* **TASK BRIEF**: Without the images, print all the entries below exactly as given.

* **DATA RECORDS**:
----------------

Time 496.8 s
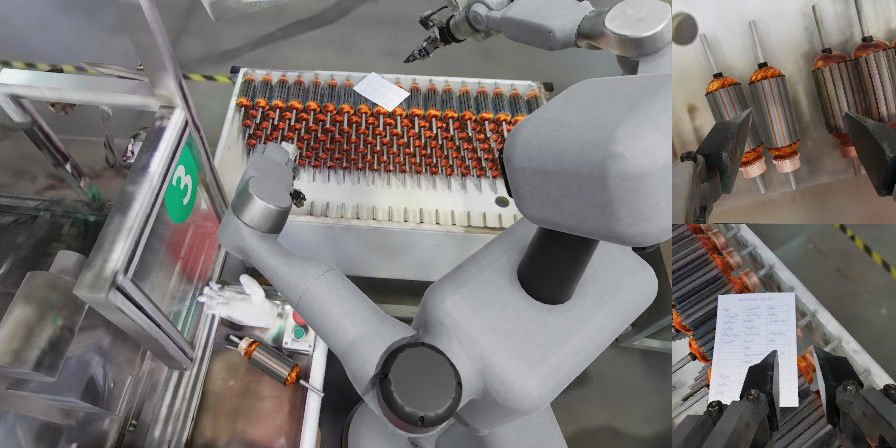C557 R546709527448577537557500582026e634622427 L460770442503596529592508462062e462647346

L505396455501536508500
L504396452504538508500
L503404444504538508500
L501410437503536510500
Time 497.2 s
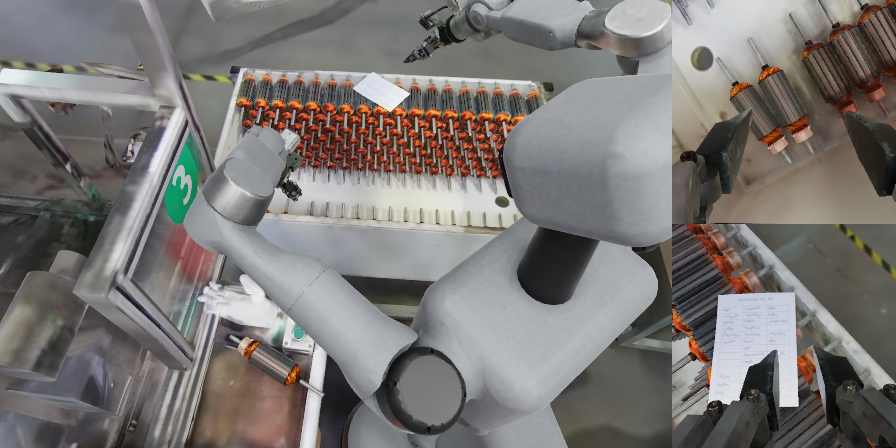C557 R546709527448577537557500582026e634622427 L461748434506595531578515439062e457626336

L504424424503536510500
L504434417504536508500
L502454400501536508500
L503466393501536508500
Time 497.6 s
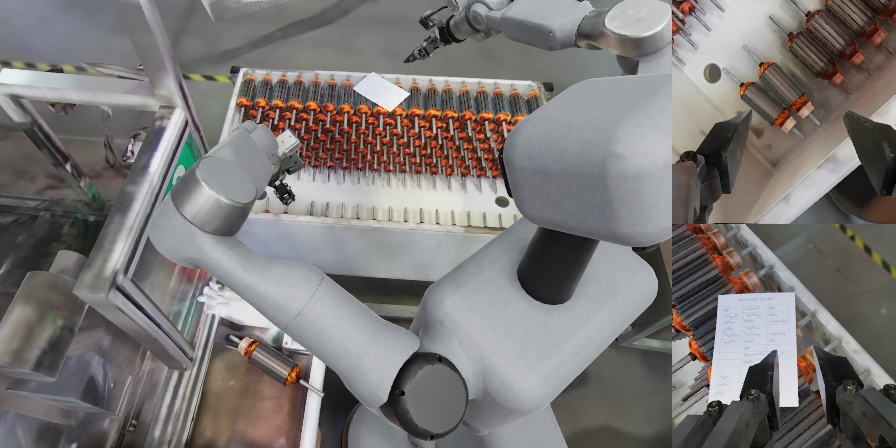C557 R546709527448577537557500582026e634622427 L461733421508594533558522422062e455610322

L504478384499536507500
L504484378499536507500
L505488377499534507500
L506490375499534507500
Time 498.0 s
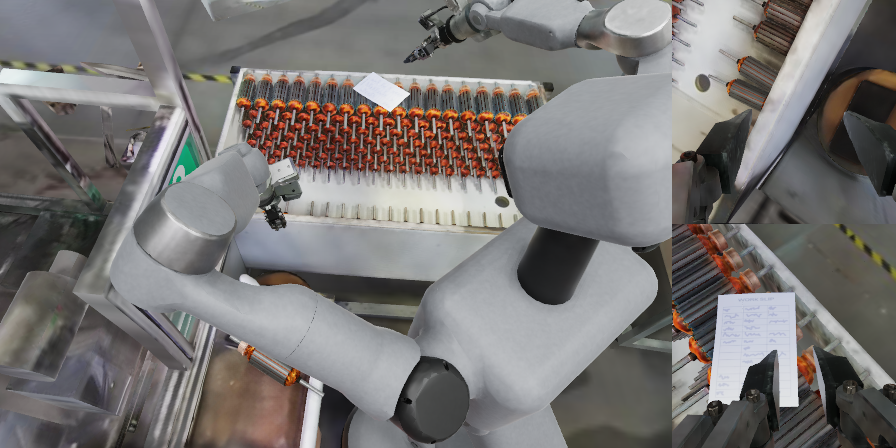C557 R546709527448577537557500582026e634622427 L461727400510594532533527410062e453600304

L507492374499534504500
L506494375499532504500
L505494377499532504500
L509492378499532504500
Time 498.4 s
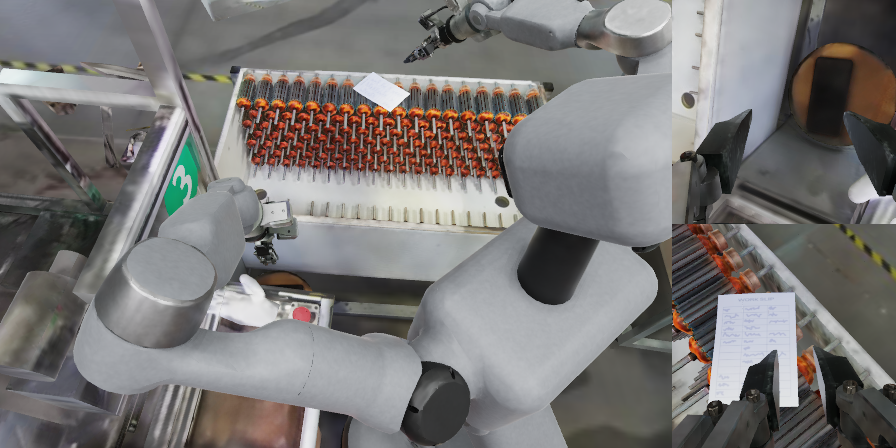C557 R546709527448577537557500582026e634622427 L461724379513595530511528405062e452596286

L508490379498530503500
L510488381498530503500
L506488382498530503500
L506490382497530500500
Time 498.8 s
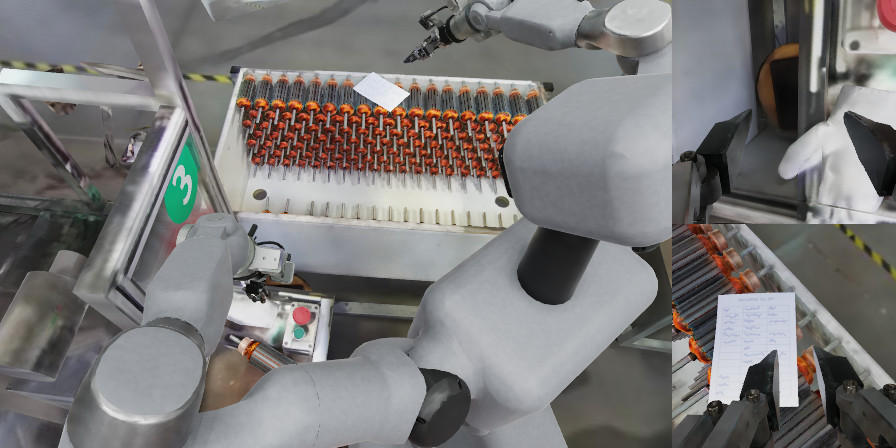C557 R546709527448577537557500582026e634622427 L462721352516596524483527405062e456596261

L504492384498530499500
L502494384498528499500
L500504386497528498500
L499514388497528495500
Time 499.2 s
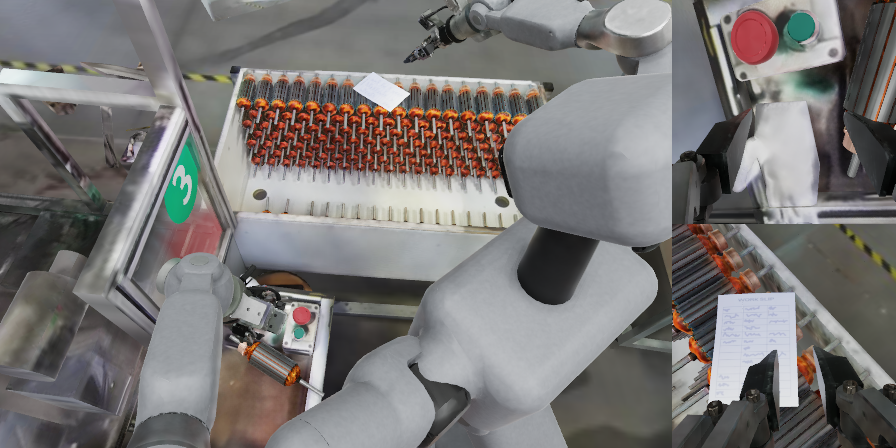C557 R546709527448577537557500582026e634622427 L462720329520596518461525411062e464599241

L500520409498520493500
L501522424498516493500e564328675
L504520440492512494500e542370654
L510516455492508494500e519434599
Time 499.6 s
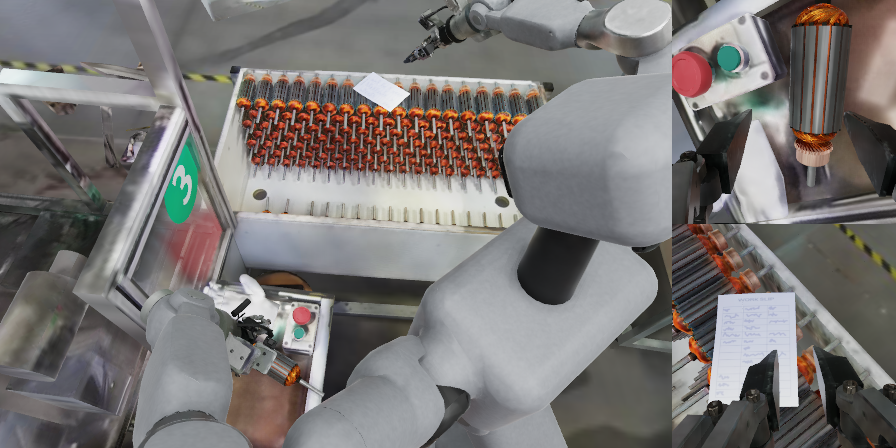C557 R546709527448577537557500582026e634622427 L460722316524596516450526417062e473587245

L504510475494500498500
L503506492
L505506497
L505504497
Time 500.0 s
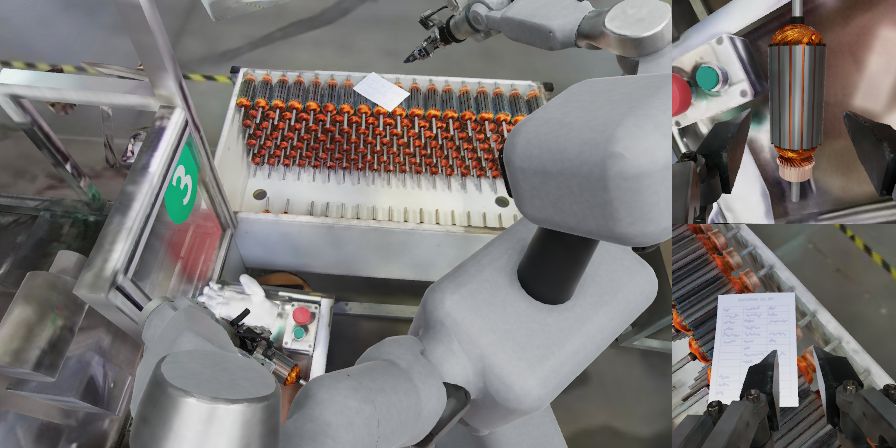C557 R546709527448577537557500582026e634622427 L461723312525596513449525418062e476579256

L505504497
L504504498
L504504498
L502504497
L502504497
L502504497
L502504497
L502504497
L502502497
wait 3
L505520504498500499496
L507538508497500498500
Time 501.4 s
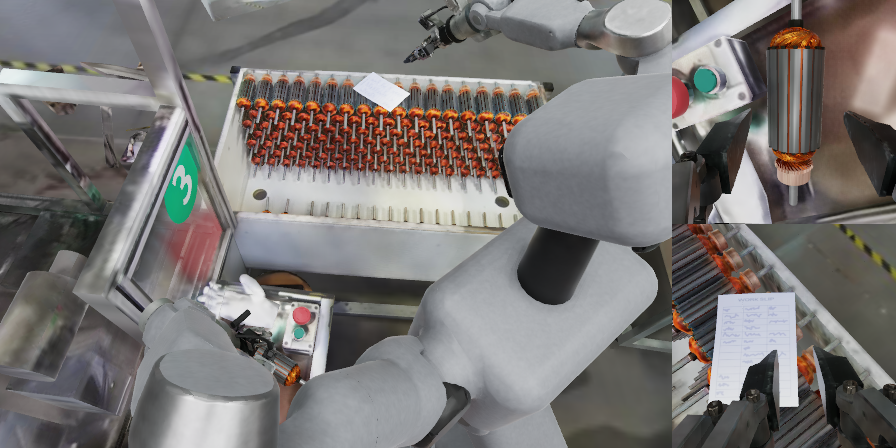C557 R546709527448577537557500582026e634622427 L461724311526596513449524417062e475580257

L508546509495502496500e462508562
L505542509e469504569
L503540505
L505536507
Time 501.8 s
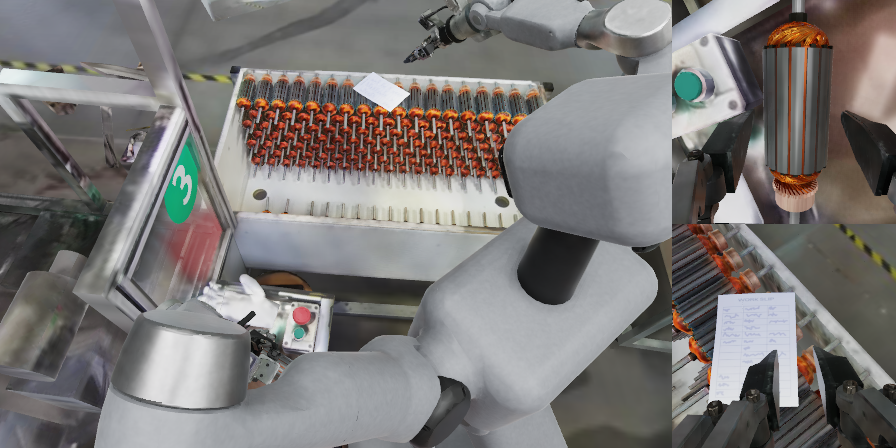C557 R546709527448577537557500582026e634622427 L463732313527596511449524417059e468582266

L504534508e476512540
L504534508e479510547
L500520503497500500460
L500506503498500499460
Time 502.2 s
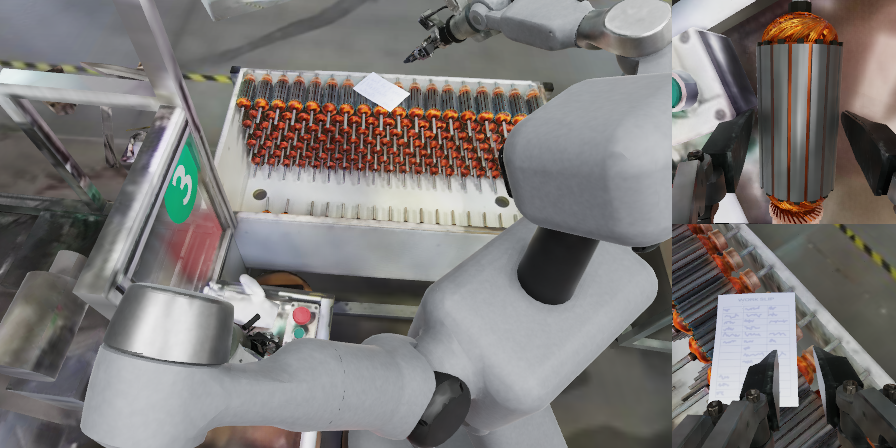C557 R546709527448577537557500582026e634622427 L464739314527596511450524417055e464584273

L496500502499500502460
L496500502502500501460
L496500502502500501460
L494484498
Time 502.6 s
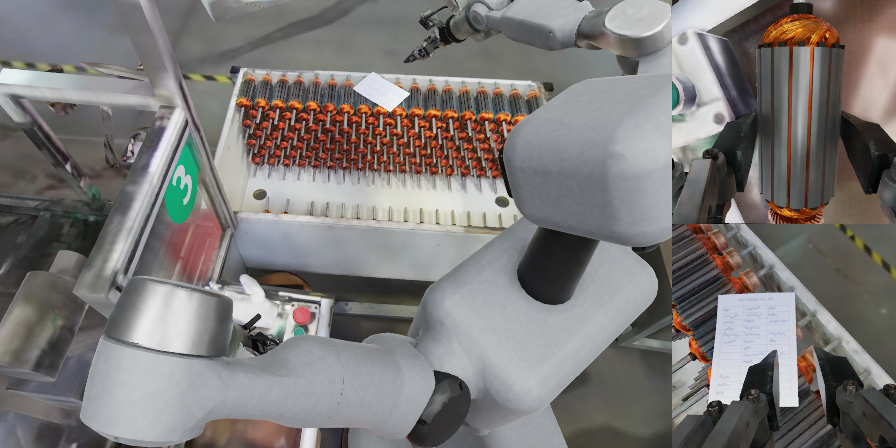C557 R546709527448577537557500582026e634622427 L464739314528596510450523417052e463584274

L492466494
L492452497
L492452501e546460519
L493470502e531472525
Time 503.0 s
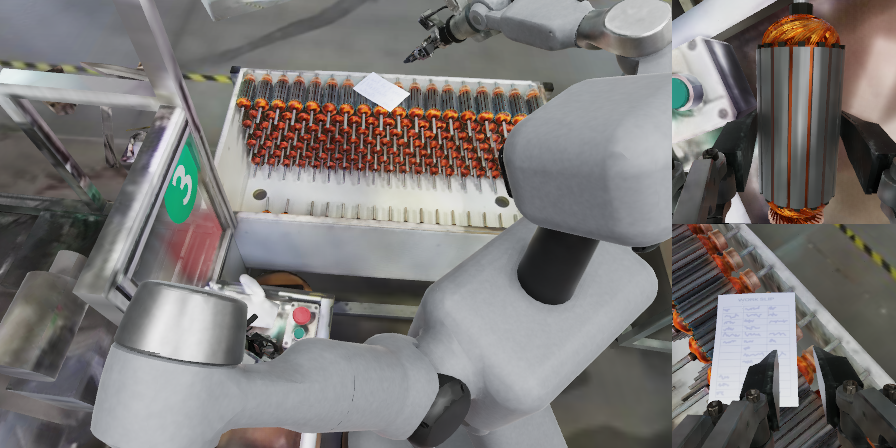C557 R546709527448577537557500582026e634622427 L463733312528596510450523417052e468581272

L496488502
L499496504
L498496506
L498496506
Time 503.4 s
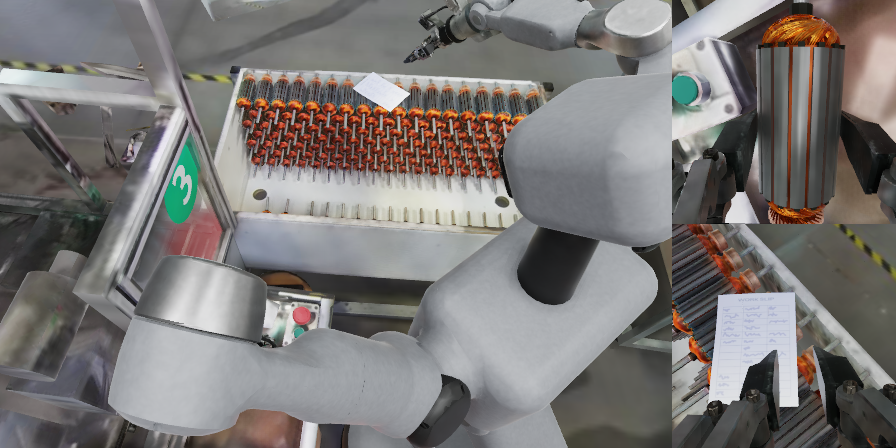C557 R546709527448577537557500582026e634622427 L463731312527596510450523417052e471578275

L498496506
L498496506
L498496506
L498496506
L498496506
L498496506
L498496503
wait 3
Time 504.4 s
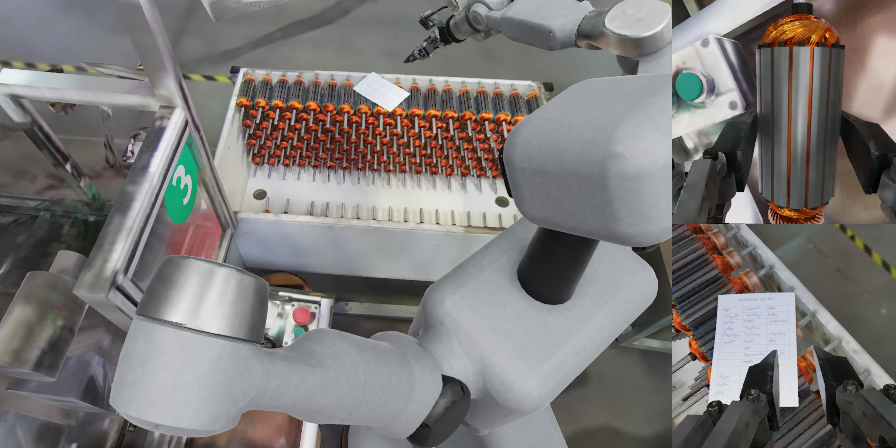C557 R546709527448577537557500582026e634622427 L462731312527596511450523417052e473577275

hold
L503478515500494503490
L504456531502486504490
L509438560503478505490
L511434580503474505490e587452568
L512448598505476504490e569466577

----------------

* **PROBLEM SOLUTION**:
Time 496.8 s
C557 R546709527448577537557500582026e634622427 L460770442503596529592508462062e462647346

L505396455501536508500
L504396452504538508500
L503404444504538508500
L501410437503536510500
Time 497.2 s
C557 R546709527448577537557500582026e634622427 L461748434506595531578515439062e457626336

L504424424503536510500
L504434417504536508500
L502454400501536508500
L503466393501536508500
Time 497.6 s
C557 R546709527448577537557500582026e634622427 L461733421508594533558522422062e455610322

L504478384499536507500
L504484378499536507500
L505488377499534507500
L506490375499534507500
Time 498.0 s
C557 R546709527448577537557500582026e634622427 L461727400510594532533527410062e453600304

L507492374499534504500
L506494375499532504500
L505494377499532504500
L509492378499532504500
Time 498.4 s
C557 R546709527448577537557500582026e634622427 L461724379513595530511528405062e452596286

L508490379498530503500
L510488381498530503500
L506488382498530503500
L506490382497530500500
Time 498.8 s
C557 R546709527448577537557500582026e634622427 L462721352516596524483527405062e456596261

L504492384498530499500
L502494384498528499500
L500504386497528498500
L499514388497528495500
Time 499.2 s
C557 R546709527448577537557500582026e634622427 L462720329520596518461525411062e464599241

L500520409498520493500
L501522424498516493500e564328675
L504520440492512494500e542370654
L510516455492508494500e519434599
Time 499.6 s
C557 R546709527448577537557500582026e634622427 L460722316524596516450526417062e473587245

L504510475494500498500
L503506492
L505506497
L505504497
Time 500.0 s
C557 R546709527448577537557500582026e634622427 L461723312525596513449525418062e476579256

L505504497
L504504498
L504504498
L502504497
L502504497
L502504497
L502504497
L502504497
L502502497
wait 3
L505520504498500499496
L507538508497500498500
Time 501.4 s
C557 R546709527448577537557500582026e634622427 L461724311526596513449524417062e475580257

L508546509495502496500e462508562
L505542509e469504569
L503540505
L505536507
Time 501.8 s
C557 R546709527448577537557500582026e634622427 L463732313527596511449524417059e468582266

L504534508e476512540
L504534508e479510547
L500520503497500500460
L500506503498500499460
Time 502.2 s
C557 R546709527448577537557500582026e634622427 L464739314527596511450524417055e464584273

L496500502499500502460
L496500502502500501460
L496500502502500501460
L494484498
Time 502.6 s
C557 R546709527448577537557500582026e634622427 L464739314528596510450523417052e463584274

L492466494
L492452497
L492452501e546460519
L493470502e531472525
Time 503.0 s
C557 R546709527448577537557500582026e634622427 L463733312528596510450523417052e468581272

L496488502
L499496504
L498496506
L498496506
Time 503.4 s
C557 R546709527448577537557500582026e634622427 L463731312527596510450523417052e471578275

L498496506
L498496506
L498496506
L498496506
L498496506
L498496506
L498496503
wait 3
Time 504.4 s
C557 R546709527448577537557500582026e634622427 L462731312527596511450523417052e473577275

hold
L503478515500494503490
L504456531502486504490
L509438560503478505490
L511434580503474505490e587452568
L512448598505476504490e569466577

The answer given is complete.